Nell’ultima parte del racconto, si apprende che la madre di Tullio è morta e lui implora l’amante di seguirlo lontano da Carbonia:

FB, 40

Una sera torna Tullio, pallido come un morto, dice: «Vieni via da qui. Mia madre è morta. Ho trovato lavoro a Montevecchio. Vieni a stare da me. Ho una casa. Vivremo come marito e moglie. Portati dietro i figli di quell’uomo. Vieni».

Abbiamo fatto l’amore. È stato molto bello, più di tutte le altre volte messe insieme. Perché sapevo che era l’ultima volta, che non partivo con lui. Non avevo il coraggio di seguirlo. Ottavio mi avrebbe cercato, i suoi amici mi avrebbero cercato. E quando mi trovava mi uccideva. Ero sicura di questo.

Sceneggiatura, s. 45 Film, undicesimo testimone; minn. 36:07 –

37:53

Tullio: Vieni via di qui. Mia madre è morta. Vieni a stare con me, lontano da Carbonia. Ho una casa al paese. Vivremo come marito e moglie. Portati dietro i figli di quell’uomo. Vieni via con me.

(Angelina voce off testimonianza)

È stato molto bello, più di tutte le altre volte messe insieme. Perché sapevo che era l’ultima volta, perché non partivo con lui. Ottavio mi avrebbe cercato, i suoi camerati mi avrebbero cercato. E quando mi trovava mi uccideva. Ero sicura di questo…

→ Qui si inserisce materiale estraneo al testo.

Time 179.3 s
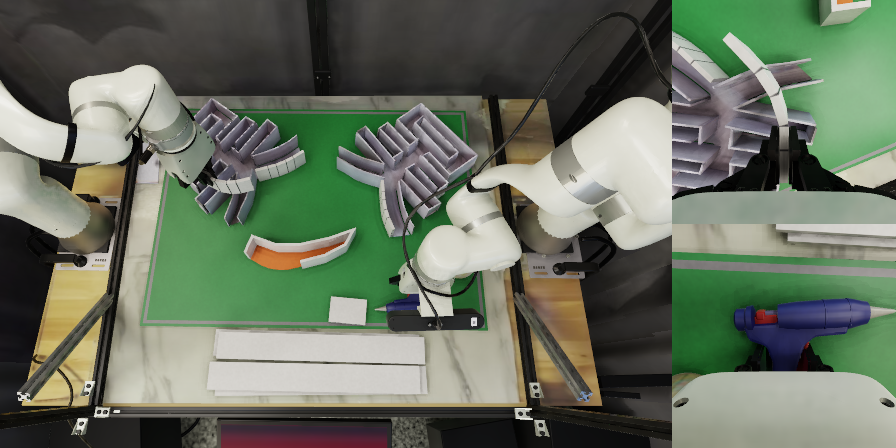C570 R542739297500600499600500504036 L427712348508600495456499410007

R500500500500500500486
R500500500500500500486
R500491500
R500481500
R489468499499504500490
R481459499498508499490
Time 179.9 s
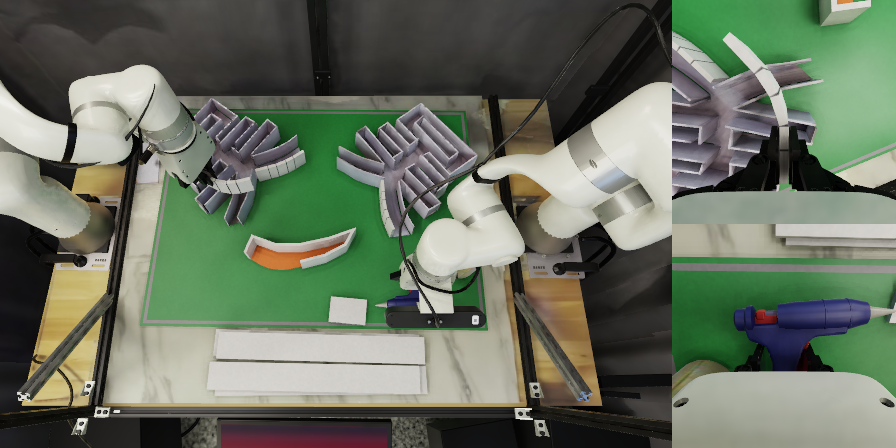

Tullio: Mia madre è morta// vieni a stare con me lontano da Carbonia// ho una casa in paese/ vivremo come marito e moglie// portati anche i figli di quell’uomo// vieni a stare con me// Testimonianza (off): È stato molto bello/ più di tutte le altre volte messe insieme/ perché sapevo che era l’ultima volta/ che non avevo il coraggio di seguirlo// Ottavio mi avrebbe cercato/ i suoi camerati mi avrebbero cercato e quando mi trovava mi uccideva//

La scena è divisa in due parti: la prima si svolge nel passato, la seconda rivive attraverso le parole della donna, nel presente. Nella prima parte, i due amanti sono

67 SABATINI (1985: 168).

inquadrati in primissimo piano, stretti in un abbraccio sofferto; parla solo Tullio. La battuta è mantenuta molto simile al discorso diretto riportato dalla donna nella sua testimonianza, ma è omessa una frase: «Ho trovato lavoro a Montevecchio». Nel romanzo risalta il nome del villaggio minerario vicino a Guspini – la destinazione, luogo di speranza per i due che potrebbero vivere come marito e moglie – mentre nel film è posto l’accento su Carbonia, centro più grande e noto anche fuori dalla Sardegna, facilmente identificabile anche dallo spettatore non sardo.

La donna, nuovamente in campo, racconta che non ebbe il coraggio di seguirlo perché «Ottavio mi avrebbe cercato/ i suoi camerati mi avrebbero cercato e quando mi trovava mi uccideva»: gli «amici» del romanzo diventano «camerati» nel film, un sostantivo dalla precisa connotazione storica e politica, che si impregna della carica di violenza che sarebbe esplosa se la donna avesse seguito Tullio; l’imperfetto indicativo sostituisce il condizionale, come avviene sempre più di frequente nell’italiano parlato. La scena si chiude con i due amanti stesi sul letto.

La sequenza del film segue fedelmente i brani del romanzo, alcuni dei quali sono narrati dalla donna a livello intradiegetico, mentre altri sono rievocati dalle immagini. Anche le battute vengono mantenute: il IX capitolo, più che altri trasposti nel film, si può leggere come una pre-sceneggiatura, un testo del quale il regista e sceneggiatore non si è fatto sfuggire alcun dettaglio. Anche la lingua e lo stile della testimonianza originaria sono rispettati.

Le scene 44 e 45 non sono confluite nel montaggio finale.